Fibroblast activation protein (FAP)

Fibroblast activation protein (FAP), also known as seprase, is a post-prolyl proteolytic enzyme with both endopeptidase and dipeptidyl peptidase activity. FAP is typically highly expressed in 90% of all epithelial tumors, whereas it’s expression is low to undetectable in most normal adult tissues.¹

Recently, it has been suggested that FAP plays an important role in the induction of  immunosuppression in the tumor microenvironment.^{2, 3} Moreover, it has been suggested that FAP⁺ cancer-associated fibroblasts (FAP+CAFs) are responsible for resistance to immune checkpoint inhibitors (anti-PD1 and anti-CTLA4 immunotherapy). ³ Given the results, FAP can be a very interesting predictive biomarker for immunotherapy resistance. Nevertheless, the exact function of FAP in immunosuppression remains largely unknown.

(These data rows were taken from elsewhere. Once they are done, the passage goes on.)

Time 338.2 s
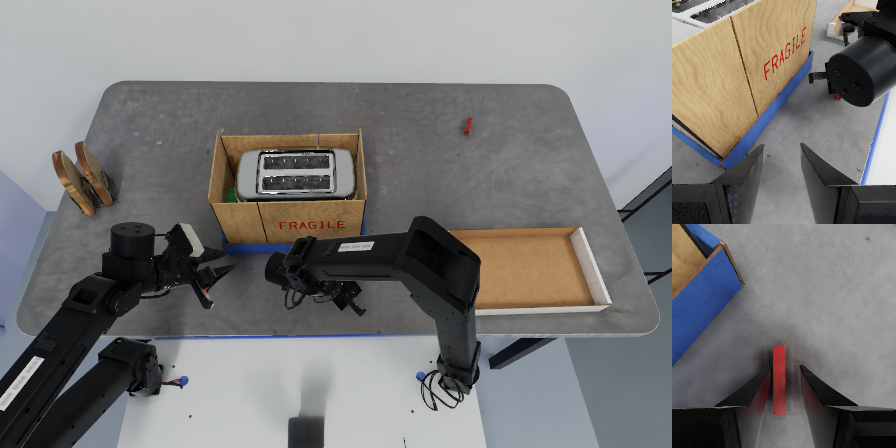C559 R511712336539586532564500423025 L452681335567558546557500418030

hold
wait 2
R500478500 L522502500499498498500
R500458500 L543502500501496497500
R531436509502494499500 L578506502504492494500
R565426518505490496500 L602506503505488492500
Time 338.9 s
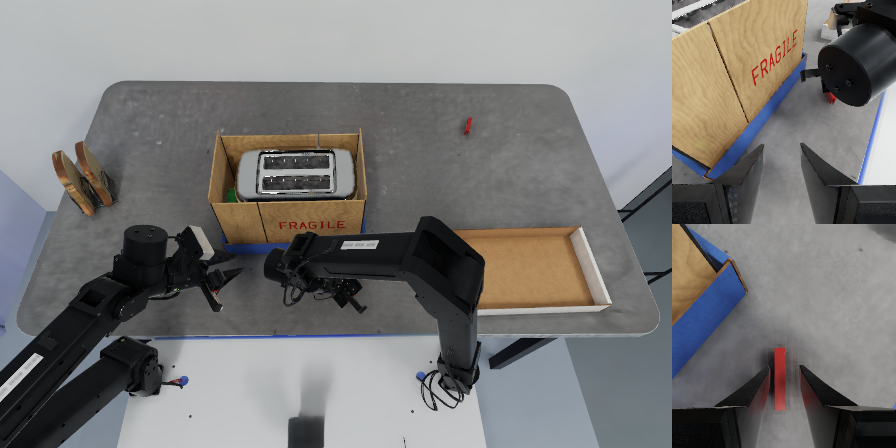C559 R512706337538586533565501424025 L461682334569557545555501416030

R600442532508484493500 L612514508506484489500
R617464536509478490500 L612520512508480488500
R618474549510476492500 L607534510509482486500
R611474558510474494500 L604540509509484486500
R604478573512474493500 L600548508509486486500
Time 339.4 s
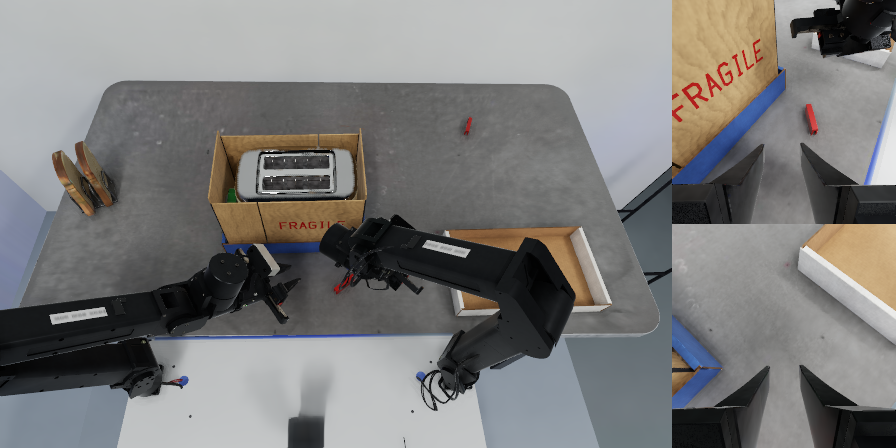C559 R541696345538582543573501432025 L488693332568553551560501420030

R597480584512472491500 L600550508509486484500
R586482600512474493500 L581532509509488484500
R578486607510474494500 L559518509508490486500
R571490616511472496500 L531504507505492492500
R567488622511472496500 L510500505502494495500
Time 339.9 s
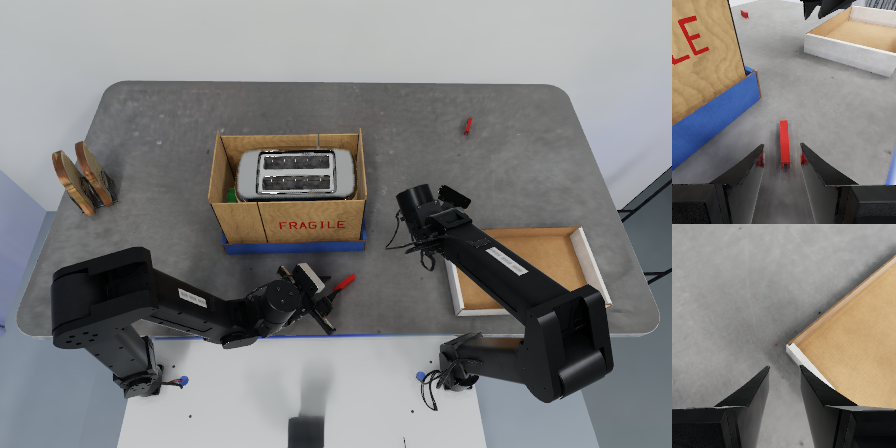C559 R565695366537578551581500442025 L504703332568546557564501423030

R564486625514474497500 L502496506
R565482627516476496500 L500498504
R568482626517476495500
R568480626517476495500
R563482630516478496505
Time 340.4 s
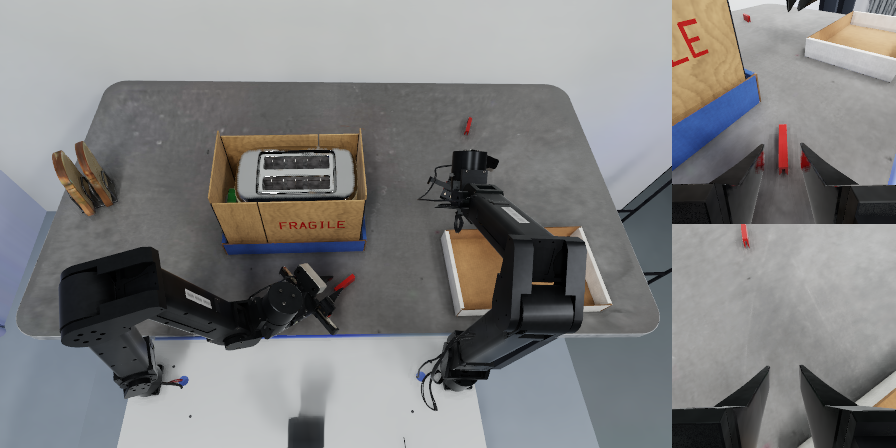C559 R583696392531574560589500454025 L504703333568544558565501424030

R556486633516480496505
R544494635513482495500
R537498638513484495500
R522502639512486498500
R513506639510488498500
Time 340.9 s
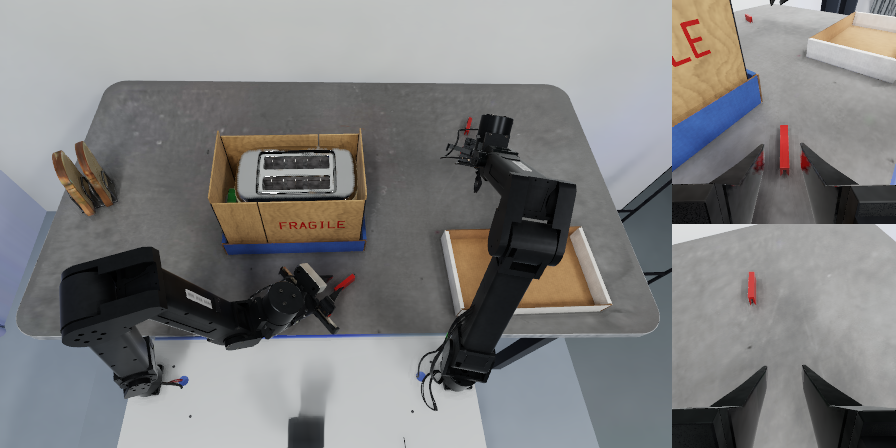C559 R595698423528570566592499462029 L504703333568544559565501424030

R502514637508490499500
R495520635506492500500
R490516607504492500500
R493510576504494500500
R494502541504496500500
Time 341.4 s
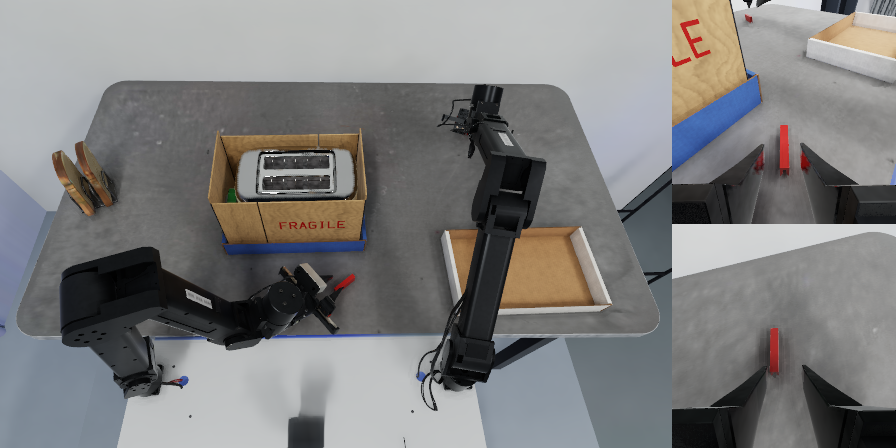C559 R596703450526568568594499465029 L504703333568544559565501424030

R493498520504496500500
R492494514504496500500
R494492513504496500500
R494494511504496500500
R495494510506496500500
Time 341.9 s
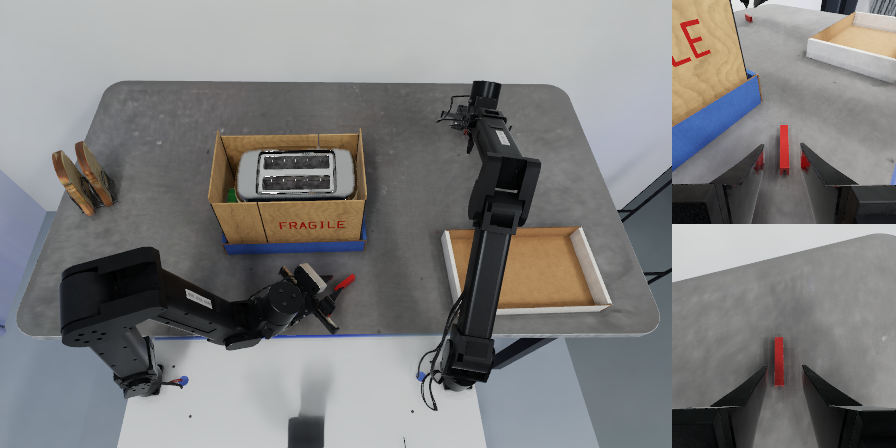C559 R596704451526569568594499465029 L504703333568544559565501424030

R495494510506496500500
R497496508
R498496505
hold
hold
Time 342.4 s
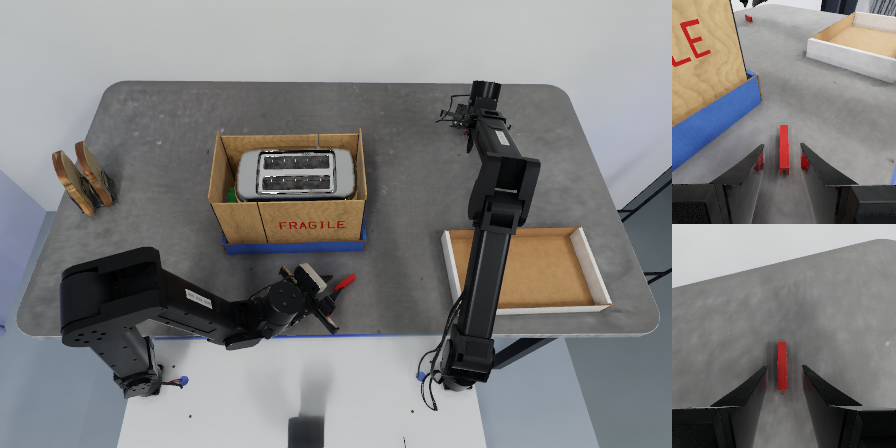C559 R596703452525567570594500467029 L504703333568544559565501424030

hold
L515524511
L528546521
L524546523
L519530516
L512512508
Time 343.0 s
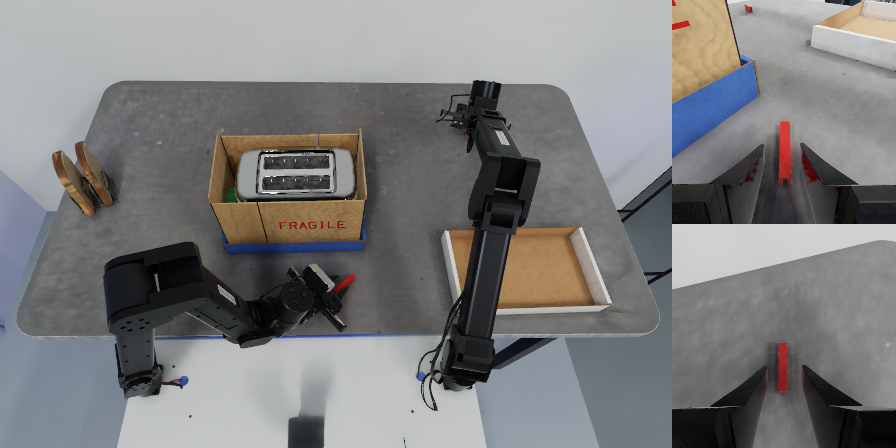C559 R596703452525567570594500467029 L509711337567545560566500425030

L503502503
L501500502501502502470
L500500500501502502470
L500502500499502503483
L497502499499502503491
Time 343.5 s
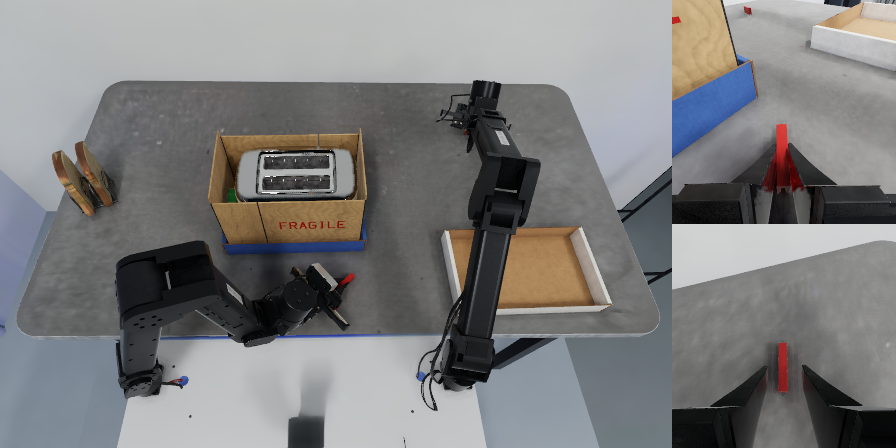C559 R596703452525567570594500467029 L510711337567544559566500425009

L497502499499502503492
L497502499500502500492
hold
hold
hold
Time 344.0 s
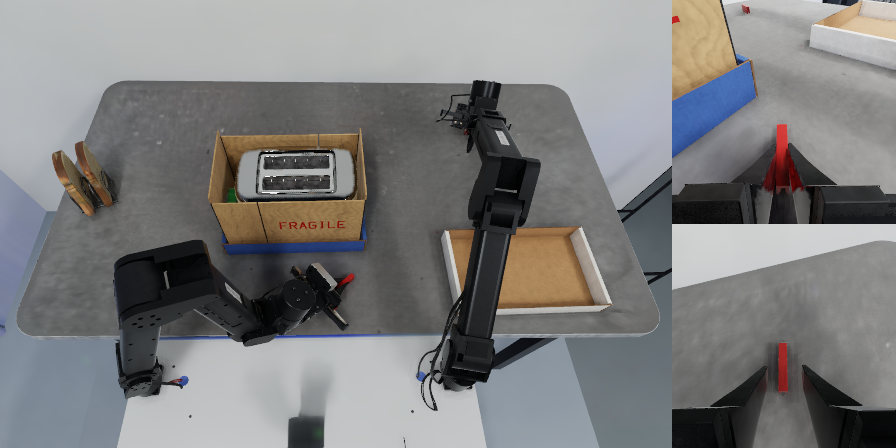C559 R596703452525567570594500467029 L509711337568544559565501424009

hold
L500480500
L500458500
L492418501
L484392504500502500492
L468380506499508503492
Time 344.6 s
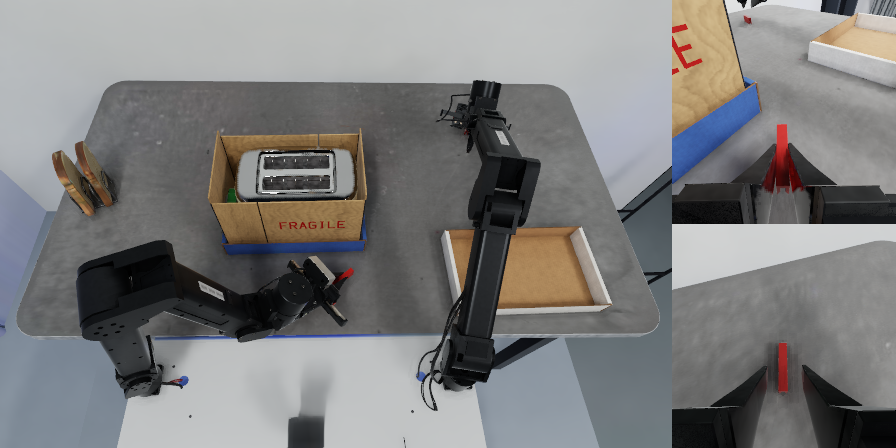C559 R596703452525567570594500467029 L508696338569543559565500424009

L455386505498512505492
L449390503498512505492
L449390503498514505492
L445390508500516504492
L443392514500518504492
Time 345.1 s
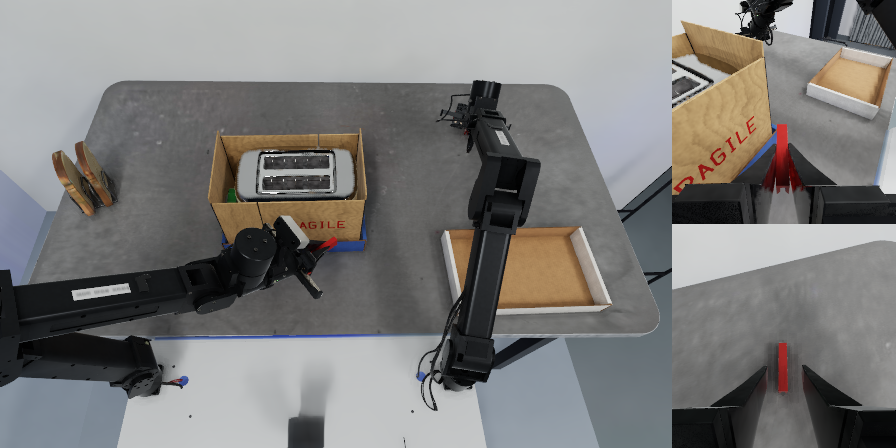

Currently, our research focusses on the development and validation of different tools (e.g. nanobodies, activity assays, activity-based probes) to study FAP as a predictive biomarker in different matrices (blood, urine, histological sections of tumors,…). These tools can be exploited to investigate the applicability of FAP as a predictive biomarker in immunotherapy resistance.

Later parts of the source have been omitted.